The power of positive thinking: it's one of the things that FDR's wife Eleanor credits with his many successes.
But there's a time for positive thinking and there's a time for righteous anger, and on December 7th, 1941, the time for upbeat energy and happy self-affirmations had passed.
Franklin D. Roosevelt, Mr. Charismatic-Flexible-Confident-Gregarious Guy, was angry. No, scratch that. He wasn't angry, he was infuriated. (And this fury is well telegraphed in the Pearl Harbor Address.)
His beloved country had been attacked, without provocation and without warning, while he was just hanging out in the White House thinking that the Japanese aggressors and the U.S. had been on the road to improving relations. Boy, was he wrong.

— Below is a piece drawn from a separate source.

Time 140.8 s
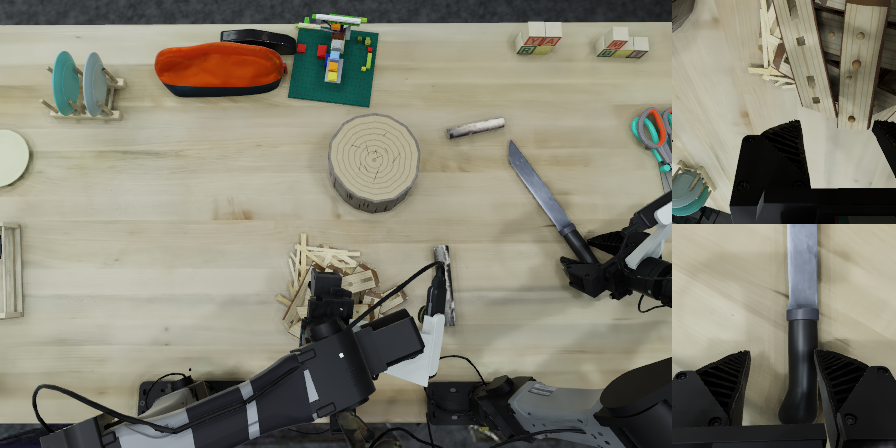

According to experts, anger is usually a byproduct of at least one other emotion. It's not hard to figure out what those emotions might have been in this instance: fear, shock, disbelief, betrayal…
The list goes on.
Roosevelt may have been right that "the only thing we have to fear is fear itself," but on that fateful day in December, Americans had plenty of things to be mad about.
Questions About Indignation
- Why did Roosevelt wait until December 8th to deliver this speech when the attack on Pearl Harbor happened on December 7th?
- How did America's allies respond to the attack? How did its non-allies respond?
- How does this speech compare to President George W. Bush's speech after 9/11?
- If you were POTUS when Pearl Harbor was attacked, what would you have said and done? Why?
Chew on This
FDR's outrage was totally justified; Japan had no call to be bombing the U.S. like that.
FDR should have been a little more compassionate and understanding of Japan's position; maybe if the U.S. had tried that from the beginning, Japan wouldn't have felt compelled to attack Pearl Harbor.